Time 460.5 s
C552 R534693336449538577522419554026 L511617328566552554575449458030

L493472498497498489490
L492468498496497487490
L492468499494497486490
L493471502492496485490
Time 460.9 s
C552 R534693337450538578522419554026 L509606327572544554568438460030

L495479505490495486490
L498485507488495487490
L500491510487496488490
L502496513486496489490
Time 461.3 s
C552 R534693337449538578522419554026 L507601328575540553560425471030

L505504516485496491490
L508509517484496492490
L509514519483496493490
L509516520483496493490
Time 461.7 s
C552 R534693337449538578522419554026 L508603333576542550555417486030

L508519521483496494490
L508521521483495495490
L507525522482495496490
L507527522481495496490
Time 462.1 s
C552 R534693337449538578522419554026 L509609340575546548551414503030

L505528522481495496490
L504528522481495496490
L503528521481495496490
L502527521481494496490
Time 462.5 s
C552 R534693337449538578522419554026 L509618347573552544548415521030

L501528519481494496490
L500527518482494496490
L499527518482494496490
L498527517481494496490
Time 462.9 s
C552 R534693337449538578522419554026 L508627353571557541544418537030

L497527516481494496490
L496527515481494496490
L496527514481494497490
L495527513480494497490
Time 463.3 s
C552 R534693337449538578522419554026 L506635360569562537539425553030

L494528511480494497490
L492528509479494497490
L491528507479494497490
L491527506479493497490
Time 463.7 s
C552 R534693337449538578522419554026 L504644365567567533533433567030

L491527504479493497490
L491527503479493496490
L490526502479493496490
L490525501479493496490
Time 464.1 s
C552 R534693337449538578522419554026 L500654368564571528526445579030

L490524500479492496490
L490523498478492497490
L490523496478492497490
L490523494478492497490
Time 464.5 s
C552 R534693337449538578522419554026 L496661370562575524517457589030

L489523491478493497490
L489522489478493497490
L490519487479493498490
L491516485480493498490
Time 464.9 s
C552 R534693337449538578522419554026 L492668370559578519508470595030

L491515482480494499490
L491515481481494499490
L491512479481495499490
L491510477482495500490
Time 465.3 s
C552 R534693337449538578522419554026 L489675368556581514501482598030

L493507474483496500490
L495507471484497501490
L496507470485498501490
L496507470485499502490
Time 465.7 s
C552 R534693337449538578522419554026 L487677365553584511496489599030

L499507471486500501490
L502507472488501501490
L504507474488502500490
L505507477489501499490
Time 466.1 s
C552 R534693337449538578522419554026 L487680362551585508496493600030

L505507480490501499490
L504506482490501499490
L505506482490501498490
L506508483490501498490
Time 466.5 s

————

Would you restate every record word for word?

Time 460.5 s
C552 R534693336449538577522419554026 L511617328566552554575449458030

L493472498497498489490
L492468498496497487490
L492468499494497486490
L493471502492496485490
Time 460.9 s
C552 R534693337450538578522419554026 L509606327572544554568438460030

L495479505490495486490
L498485507488495487490
L500491510487496488490
L502496513486496489490
Time 461.3 s
C552 R534693337449538578522419554026 L507601328575540553560425471030

L505504516485496491490
L508509517484496492490
L509514519483496493490
L509516520483496493490
Time 461.7 s
C552 R534693337449538578522419554026 L508603333576542550555417486030

L508519521483496494490
L508521521483495495490
L507525522482495496490
L507527522481495496490
Time 462.1 s
C552 R534693337449538578522419554026 L509609340575546548551414503030

L505528522481495496490
L504528522481495496490
L503528521481495496490
L502527521481494496490
Time 462.5 s
C552 R534693337449538578522419554026 L509618347573552544548415521030

L501528519481494496490
L500527518482494496490
L499527518482494496490
L498527517481494496490
Time 462.9 s
C552 R534693337449538578522419554026 L508627353571557541544418537030

L497527516481494496490
L496527515481494496490
L496527514481494497490
L495527513480494497490
Time 463.3 s
C552 R534693337449538578522419554026 L506635360569562537539425553030

L494528511480494497490
L492528509479494497490
L491528507479494497490
L491527506479493497490
Time 463.7 s
C552 R534693337449538578522419554026 L504644365567567533533433567030

L491527504479493497490
L491527503479493496490
L490526502479493496490
L490525501479493496490
Time 464.1 s
C552 R534693337449538578522419554026 L500654368564571528526445579030

L490524500479492496490
L490523498478492497490
L490523496478492497490
L490523494478492497490
Time 464.5 s
C552 R534693337449538578522419554026 L496661370562575524517457589030

L489523491478493497490
L489522489478493497490
L490519487479493498490
L491516485480493498490
Time 464.9 s
C552 R534693337449538578522419554026 L492668370559578519508470595030

L491515482480494499490
L491515481481494499490
L491512479481495499490
L491510477482495500490
Time 465.3 s
C552 R534693337449538578522419554026 L489675368556581514501482598030

L493507474483496500490
L495507471484497501490
L496507470485498501490
L496507470485499502490
Time 465.7 s
C552 R534693337449538578522419554026 L487677365553584511496489599030

L499507471486500501490
L502507472488501501490
L504507474488502500490
L505507477489501499490
Time 466.1 s
C552 R534693337449538578522419554026 L487680362551585508496493600030

L505507480490501499490
L504506482490501499490
L505506482490501498490
L506508483490501498490
Time 466.5 s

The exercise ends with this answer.